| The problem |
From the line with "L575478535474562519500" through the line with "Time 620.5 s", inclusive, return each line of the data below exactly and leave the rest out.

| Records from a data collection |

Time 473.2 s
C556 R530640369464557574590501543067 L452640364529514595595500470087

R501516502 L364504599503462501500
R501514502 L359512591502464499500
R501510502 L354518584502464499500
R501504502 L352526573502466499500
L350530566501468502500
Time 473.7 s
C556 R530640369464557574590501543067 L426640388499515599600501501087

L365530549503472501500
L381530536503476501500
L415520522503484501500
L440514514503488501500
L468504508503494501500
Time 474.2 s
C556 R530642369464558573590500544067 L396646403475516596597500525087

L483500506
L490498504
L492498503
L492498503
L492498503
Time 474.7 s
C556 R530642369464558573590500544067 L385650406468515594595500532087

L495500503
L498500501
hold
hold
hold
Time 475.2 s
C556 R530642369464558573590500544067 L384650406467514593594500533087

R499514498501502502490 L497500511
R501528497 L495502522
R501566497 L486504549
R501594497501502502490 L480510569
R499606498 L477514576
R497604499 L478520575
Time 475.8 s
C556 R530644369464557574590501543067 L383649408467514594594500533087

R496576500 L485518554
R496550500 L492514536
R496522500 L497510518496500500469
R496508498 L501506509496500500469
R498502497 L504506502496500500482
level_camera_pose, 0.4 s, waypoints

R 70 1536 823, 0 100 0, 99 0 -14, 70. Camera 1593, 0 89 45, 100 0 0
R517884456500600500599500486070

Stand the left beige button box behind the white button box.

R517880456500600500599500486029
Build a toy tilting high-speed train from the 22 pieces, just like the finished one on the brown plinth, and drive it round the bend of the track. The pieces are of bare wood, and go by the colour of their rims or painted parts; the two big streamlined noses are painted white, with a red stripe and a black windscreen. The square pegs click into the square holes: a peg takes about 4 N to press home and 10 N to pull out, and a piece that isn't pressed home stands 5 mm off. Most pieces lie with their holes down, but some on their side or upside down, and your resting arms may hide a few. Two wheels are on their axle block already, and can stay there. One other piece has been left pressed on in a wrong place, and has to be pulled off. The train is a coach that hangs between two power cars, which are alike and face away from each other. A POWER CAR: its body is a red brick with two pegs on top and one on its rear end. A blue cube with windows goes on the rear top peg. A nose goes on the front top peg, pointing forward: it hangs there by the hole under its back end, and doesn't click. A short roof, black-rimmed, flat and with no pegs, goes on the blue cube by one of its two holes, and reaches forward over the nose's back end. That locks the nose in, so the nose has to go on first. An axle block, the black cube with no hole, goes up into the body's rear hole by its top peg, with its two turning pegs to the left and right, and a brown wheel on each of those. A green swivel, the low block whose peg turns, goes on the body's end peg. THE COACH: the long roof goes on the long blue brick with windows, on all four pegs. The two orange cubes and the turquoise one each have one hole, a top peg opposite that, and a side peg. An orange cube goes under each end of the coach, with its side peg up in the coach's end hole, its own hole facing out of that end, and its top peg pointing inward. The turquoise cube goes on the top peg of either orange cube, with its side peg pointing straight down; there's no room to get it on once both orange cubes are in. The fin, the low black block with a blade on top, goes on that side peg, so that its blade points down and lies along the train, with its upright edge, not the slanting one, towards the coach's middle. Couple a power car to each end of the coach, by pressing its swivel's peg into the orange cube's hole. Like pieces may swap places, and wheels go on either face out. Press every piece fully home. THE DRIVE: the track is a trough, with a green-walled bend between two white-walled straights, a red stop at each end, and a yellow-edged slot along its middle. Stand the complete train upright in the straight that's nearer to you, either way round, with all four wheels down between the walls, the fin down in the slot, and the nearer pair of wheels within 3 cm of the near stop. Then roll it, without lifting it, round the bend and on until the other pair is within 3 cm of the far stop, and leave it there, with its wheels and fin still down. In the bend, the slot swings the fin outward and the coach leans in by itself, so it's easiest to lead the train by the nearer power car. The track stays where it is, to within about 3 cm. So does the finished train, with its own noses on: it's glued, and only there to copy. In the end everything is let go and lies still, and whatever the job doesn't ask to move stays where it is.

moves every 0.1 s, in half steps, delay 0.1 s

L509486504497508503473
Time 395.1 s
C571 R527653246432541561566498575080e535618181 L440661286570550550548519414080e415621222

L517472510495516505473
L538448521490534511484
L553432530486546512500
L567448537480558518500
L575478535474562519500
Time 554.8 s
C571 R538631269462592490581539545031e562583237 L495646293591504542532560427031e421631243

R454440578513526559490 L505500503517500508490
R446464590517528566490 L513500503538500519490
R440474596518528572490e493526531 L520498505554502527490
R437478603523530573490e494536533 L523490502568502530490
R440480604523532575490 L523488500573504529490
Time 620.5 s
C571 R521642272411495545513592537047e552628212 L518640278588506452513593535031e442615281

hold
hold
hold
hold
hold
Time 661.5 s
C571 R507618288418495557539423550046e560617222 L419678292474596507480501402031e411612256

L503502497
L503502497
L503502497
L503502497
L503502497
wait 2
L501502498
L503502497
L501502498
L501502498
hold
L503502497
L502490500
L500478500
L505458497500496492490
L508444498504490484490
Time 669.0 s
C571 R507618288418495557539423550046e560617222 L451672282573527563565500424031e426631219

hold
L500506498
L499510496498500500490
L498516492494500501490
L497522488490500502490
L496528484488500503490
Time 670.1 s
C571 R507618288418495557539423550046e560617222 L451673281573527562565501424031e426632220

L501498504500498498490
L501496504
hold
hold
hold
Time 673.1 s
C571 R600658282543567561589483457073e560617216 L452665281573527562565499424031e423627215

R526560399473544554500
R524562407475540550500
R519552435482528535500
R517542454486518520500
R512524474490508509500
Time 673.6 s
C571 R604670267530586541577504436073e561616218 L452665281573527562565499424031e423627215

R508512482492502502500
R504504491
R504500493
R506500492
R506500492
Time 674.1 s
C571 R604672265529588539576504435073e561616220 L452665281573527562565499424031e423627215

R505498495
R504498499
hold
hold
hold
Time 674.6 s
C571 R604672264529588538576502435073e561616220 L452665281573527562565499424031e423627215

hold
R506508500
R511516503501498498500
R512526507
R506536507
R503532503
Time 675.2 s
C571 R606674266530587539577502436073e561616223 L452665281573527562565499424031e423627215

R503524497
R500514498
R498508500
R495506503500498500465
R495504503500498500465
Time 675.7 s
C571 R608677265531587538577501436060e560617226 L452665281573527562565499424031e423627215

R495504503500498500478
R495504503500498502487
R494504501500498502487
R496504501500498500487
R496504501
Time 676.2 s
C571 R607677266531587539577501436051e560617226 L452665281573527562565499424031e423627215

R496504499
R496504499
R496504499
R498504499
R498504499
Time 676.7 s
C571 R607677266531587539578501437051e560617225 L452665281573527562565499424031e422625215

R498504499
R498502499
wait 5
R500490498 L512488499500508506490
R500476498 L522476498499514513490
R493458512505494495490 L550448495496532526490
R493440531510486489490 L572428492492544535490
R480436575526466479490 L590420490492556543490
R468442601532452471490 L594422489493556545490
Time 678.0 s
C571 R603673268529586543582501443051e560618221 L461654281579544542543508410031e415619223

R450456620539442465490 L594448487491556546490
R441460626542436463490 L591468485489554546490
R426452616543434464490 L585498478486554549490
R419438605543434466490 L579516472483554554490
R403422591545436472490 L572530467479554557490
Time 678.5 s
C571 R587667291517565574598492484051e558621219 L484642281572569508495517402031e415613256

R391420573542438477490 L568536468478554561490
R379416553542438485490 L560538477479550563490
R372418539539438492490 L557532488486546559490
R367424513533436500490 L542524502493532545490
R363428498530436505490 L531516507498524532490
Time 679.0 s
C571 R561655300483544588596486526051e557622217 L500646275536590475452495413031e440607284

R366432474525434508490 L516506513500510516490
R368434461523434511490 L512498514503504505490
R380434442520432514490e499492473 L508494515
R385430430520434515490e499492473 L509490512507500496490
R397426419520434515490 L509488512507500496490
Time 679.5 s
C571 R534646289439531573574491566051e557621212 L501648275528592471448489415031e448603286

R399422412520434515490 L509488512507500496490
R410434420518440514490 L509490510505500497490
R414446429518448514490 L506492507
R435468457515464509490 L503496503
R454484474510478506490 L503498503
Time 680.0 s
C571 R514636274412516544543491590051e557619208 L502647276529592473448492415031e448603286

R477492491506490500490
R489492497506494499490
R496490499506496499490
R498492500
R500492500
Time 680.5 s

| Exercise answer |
L575478535474562519500
Time 554.8 s
C571 R538631269462592490581539545031e562583237 L495646293591504542532560427031e421631243

R454440578513526559490 L505500503517500508490
R446464590517528566490 L513500503538500519490
R440474596518528572490e493526531 L520498505554502527490
R437478603523530573490e494536533 L523490502568502530490
R440480604523532575490 L523488500573504529490
Time 620.5 s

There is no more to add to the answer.